NPM Crawler is a high-performance NPM Registry client library written in Go, providing a simple and easy-to-use API to access package information in the NPM Registry. This library supports multiple NPM mirror sources, including the official Registry, Taobao mirror, Huawei Cloud mirror, etc., and also supports proxy configuration to easily handle various network environments.

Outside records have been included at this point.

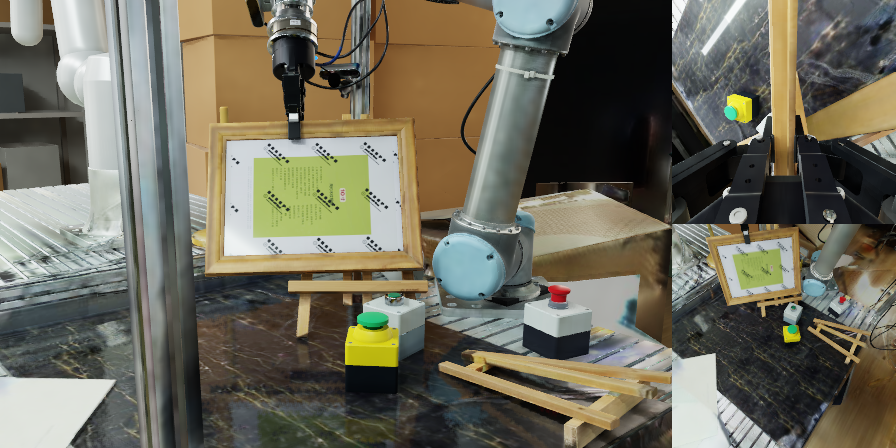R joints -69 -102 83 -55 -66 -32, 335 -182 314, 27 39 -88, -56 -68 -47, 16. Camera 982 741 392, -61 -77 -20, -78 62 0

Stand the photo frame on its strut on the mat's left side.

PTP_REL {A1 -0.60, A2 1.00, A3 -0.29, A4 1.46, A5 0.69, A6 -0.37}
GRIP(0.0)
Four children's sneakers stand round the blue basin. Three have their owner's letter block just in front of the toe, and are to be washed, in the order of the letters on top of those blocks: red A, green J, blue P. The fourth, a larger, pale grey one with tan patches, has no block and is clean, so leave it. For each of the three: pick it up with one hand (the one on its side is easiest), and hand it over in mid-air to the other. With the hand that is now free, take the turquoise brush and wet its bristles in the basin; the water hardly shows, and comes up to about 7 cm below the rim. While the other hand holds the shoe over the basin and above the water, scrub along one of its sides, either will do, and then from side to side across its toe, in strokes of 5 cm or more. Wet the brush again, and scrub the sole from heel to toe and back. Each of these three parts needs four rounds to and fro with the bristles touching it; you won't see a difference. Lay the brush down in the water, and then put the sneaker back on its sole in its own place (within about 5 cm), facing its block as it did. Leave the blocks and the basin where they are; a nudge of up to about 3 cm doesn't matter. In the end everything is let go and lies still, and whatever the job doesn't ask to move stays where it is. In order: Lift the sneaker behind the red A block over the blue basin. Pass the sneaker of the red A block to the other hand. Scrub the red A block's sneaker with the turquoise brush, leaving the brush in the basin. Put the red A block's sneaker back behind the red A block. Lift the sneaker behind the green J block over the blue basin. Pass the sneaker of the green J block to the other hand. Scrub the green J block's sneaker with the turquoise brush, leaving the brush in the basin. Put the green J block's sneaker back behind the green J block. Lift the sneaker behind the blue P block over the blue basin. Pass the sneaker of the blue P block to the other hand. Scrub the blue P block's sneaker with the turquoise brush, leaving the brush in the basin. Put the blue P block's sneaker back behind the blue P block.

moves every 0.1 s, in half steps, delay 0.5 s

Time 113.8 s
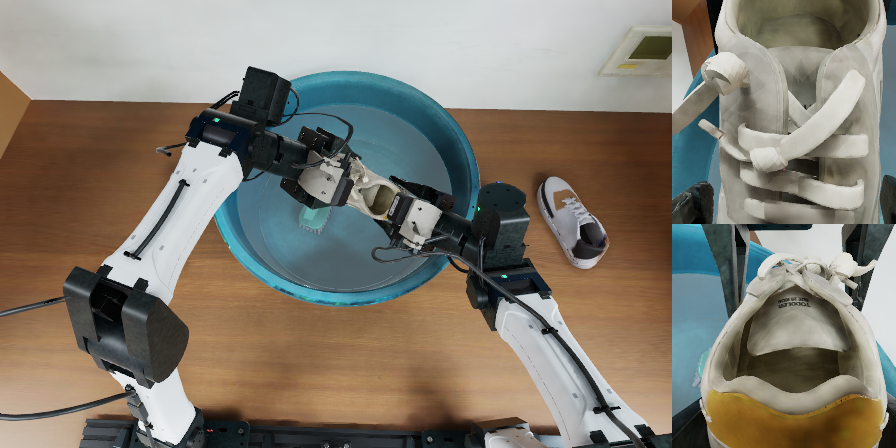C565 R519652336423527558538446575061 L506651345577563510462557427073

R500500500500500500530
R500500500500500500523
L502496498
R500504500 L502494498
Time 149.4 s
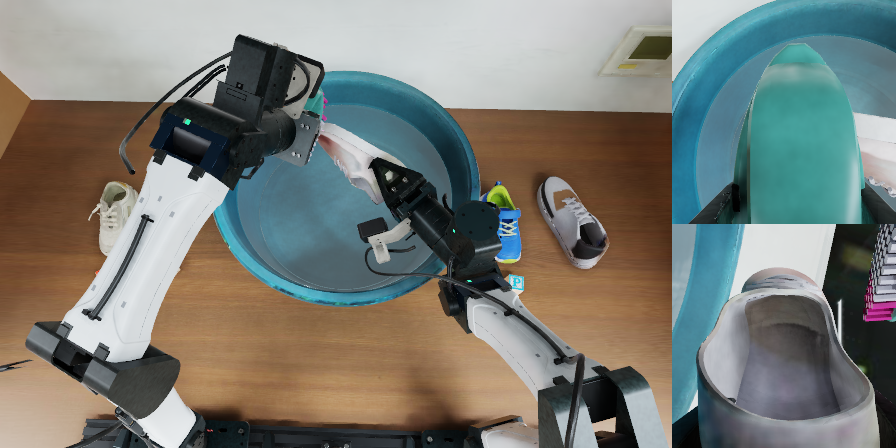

- 🚀 High Performance: Based on Go's high concurrency features, providing fast NPM Registry access
- 🌐 Multi-Mirror Source Support: Built-in support for multiple NPM mirror sources
- 🔄 Proxy Support: Configurable HTTP proxy to adapt to various network environments
- 📦 Complete Types: Complete Go type definitions corresponding to various NPM package metadata
- 🧪 Comprehensive Testing: Complete unit test coverage
- 📝 Detailed Documentation: Bilingual annotations and documentation in both Chinese and English
go get github.com/scagogogo/npm-crawler
package main
import (
"context"
"fmt"
"log"
"github.com/scagogogo/npm-crawler/pkg/registry"
)
func main() {
// Create default Registry client (using official npmjs.org)
client := registry.NewRegistry()
// Or use Taobao mirror
// client := registry.NewTaoBaoRegistry()
ctx := context.Background()
// Get package information
pkg, err := client.GetPackageInformation(ctx, "react")
if err != nil {
log.Fatalf("Failed to get package information: %v", err)
}
fmt.Printf("Package Name: %s\n", pkg.Name)
// Output: Package Name: react
fmt.Printf("Description: %s\n", pkg.Description)
// Output: Description: React is a JavaScript library for building user interfaces.
fmt.Printf("Latest Version: %s\n", pkg.DistTags["latest"])
// Output: Latest Version: 18.2.0
// Get Registry information
info, err := client.GetRegistryInformation(ctx)
if err != nil {
log.Fatalf("Failed to get Registry information: %v", err)
}
fmt.Printf("Registry Name: %s\n", info.DbName)
// Output: Registry Name: registry
fmt.Printf("Total Packages: %d\n", info.DocCount)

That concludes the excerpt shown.